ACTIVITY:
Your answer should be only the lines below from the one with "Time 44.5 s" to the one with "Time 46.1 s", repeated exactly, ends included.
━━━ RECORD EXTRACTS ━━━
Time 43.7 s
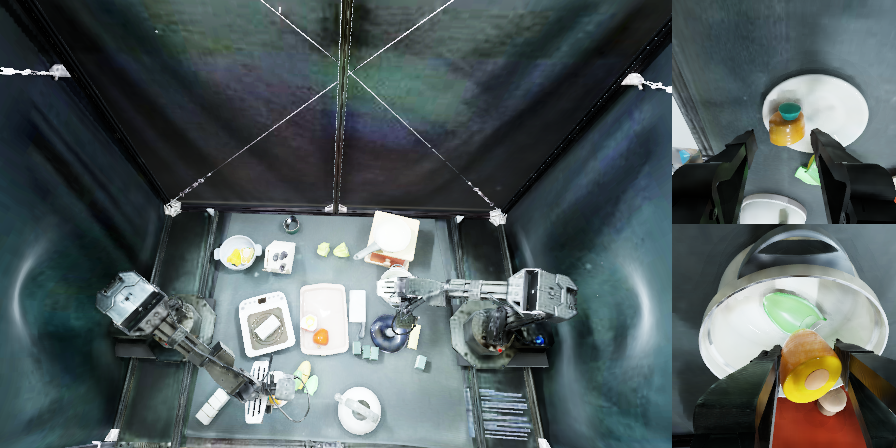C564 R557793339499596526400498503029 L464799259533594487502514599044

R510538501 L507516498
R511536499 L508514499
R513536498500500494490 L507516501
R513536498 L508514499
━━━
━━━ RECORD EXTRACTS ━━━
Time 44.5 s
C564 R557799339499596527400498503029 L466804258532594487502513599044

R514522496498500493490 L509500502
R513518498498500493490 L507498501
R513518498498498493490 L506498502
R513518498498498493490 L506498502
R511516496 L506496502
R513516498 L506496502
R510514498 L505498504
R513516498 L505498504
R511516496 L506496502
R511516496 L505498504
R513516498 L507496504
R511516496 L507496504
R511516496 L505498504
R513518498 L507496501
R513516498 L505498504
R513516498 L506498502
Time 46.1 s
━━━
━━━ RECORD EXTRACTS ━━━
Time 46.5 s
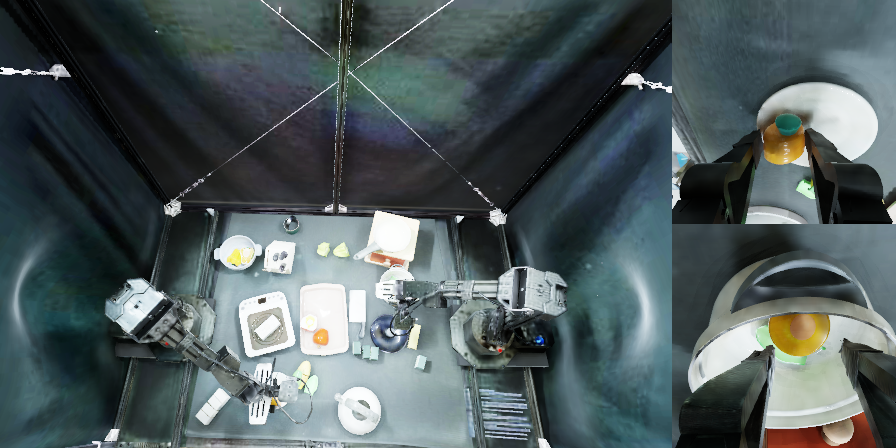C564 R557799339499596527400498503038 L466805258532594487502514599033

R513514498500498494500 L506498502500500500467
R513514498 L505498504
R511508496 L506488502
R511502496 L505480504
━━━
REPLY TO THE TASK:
Time 44.5 s
C564 R557799339499596527400498503029 L466804258532594487502513599044

R514522496498500493490 L509500502
R513518498498500493490 L507498501
R513518498498498493490 L506498502
R513518498498498493490 L506498502
R511516496 L506496502
R513516498 L506496502
R510514498 L505498504
R513516498 L505498504
R511516496 L506496502
R511516496 L505498504
R513516498 L507496504
R511516496 L507496504
R511516496 L505498504
R513518498 L507496501
R513516498 L505498504
R513516498 L506498502
Time 46.1 s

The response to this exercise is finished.